Alexander Soule Johnson was the youngest member of the Bogus Legislature at 23 years of age. He was born at the first Methodist Mission to the Shawnees in 1832. After early schooling at the Shawnee Manual Labor School with Indian classmates, he was sent to Central College in Fayette, Missouri where he studied under the Reverend Nathan Scarritt. In 1849, when Alexander was 17, Scarritt moved to the Shawnee Mission to start the "Western Academy" and Alexander followed him. In this academically rigorous school, Alexander Johnson completed his studies in 1851.
His first job after school was as clerk in J.G. Hamilton's store in Westport. Later he worked as clerk at A.T. Ward & Company, soon becoming a partner with Ward and later a partner in the successor company, J. Siddelsburger & Company of Kansas City. Siddelsburger was the leading forwarding and commission house in Kansas City, with a large share of the lucrative Santa Fe Trail trade before 1854. When Kansas became a territory, Johnson was appointed Deputy United States Surveyor. He surveyed Government lands in Johnson County and the lands of the Shawnee Indians under the terms of the new treaty. He continued as government surveyor until 1858, when he was given charge of the Manual Labor School and farm. He continued in that post until the mission closed in 1862. [Cutler, History, Shawnee County]
Johnson took no part in the pro-slavery Kansas Militia and did not interest himself in the Law and Order Party. He voted for Lincoln in 1860 and at the outbreak of the Civil War, openly declared for the Union. He organized a military company, subsequently made a part of the Thirteenth Infantry Regiment, Kansas Militia, of which he became Lieutenant Colonel. The Regiment was called into service October 9, 1864 to repel General Price's expedition to Western Missouri. It saw action at the Battles of Byram's Ford on the Big Blue River on October 22 and in the Battle of Westport on October 23. With the defeat of Price's army at Westport, the final effort by the Confederates west of the Mississippi was broken. [Union Regimental Histories, Kansas 13th Militia Infantry]

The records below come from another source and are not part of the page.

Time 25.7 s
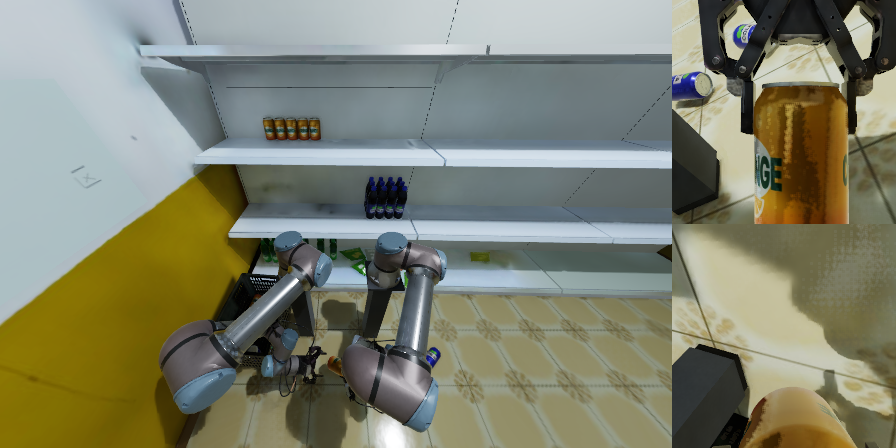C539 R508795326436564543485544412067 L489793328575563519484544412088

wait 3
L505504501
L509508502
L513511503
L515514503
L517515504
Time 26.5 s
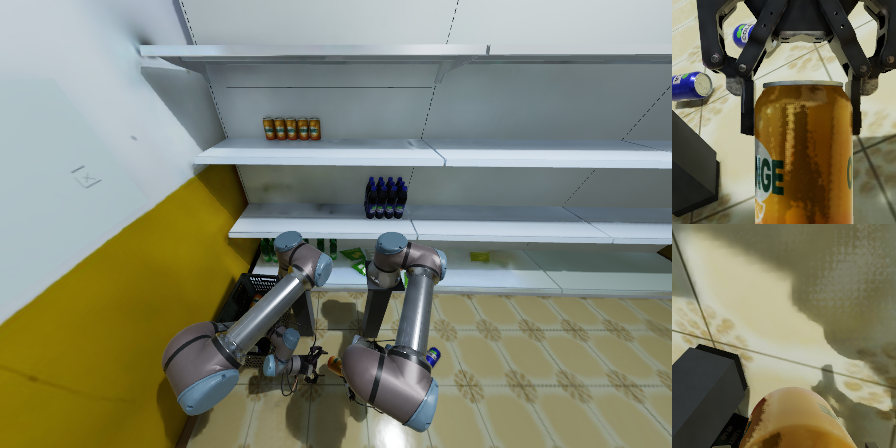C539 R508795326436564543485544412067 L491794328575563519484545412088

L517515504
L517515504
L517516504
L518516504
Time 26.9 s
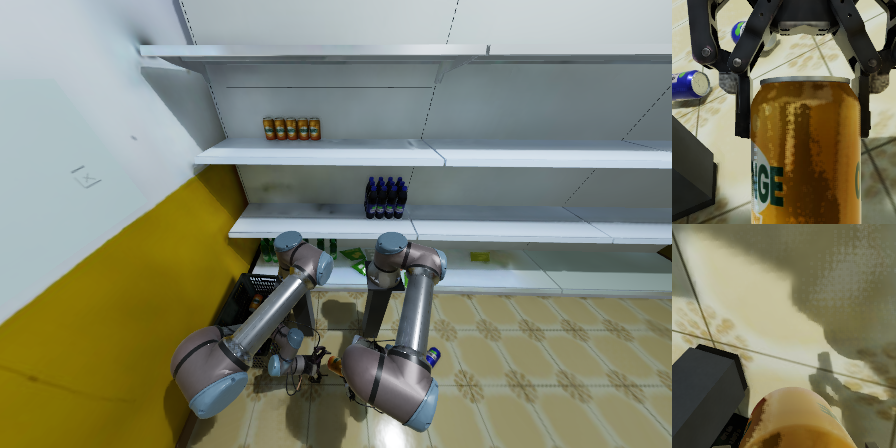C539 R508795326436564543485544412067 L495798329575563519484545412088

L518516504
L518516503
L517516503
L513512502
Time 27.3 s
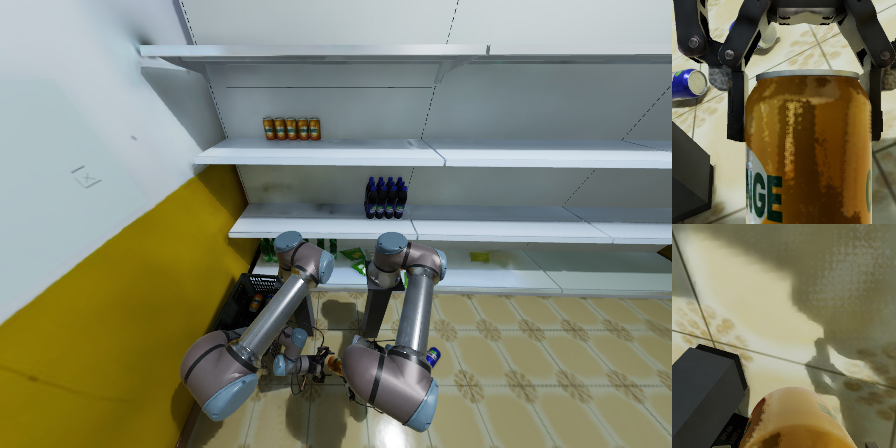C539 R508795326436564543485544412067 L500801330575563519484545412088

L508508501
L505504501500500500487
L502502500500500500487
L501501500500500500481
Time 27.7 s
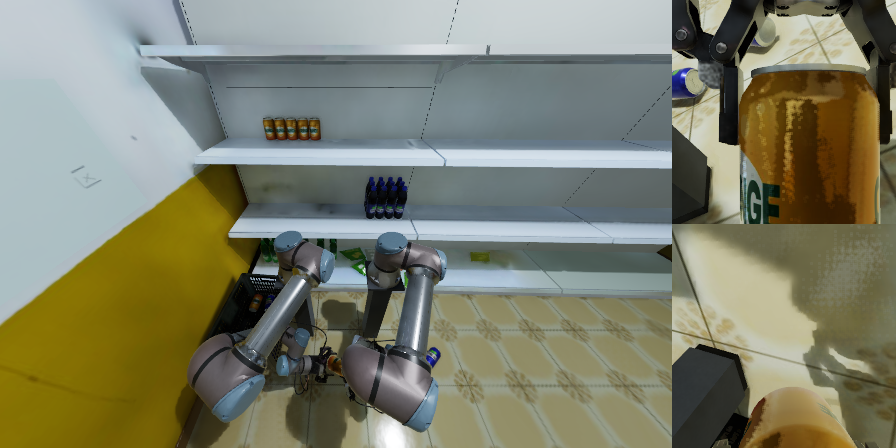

The AT&SF Railroad was chartered in 1859.
Construction began in 1869.
Johnson was elected to the Kansas State Legislature as a Republican from Johnson County in 1866, and took a prominent part in railroad legislation. During his term of office, Johnson was hired by the Kansas City, Fort Scott & Gulf Railroad to manage its land holdings. In 1870 he switched to the Atchison, Topeka & Santa Fe Railroad where he worked as appraiser of railroad lands, tax commissioner and finally as land commissioner. As land commissioner for the Santa Fe, he was instrumental in the development of a large part of southern and western Kansas where the railroad had been granted enormous holdings. [Cutler, History, Shawnee County] The town of Johnson City in Stanton County, laid out in 1885, was named for him. Johnson died at his large home in Topeka on December 9, 1904.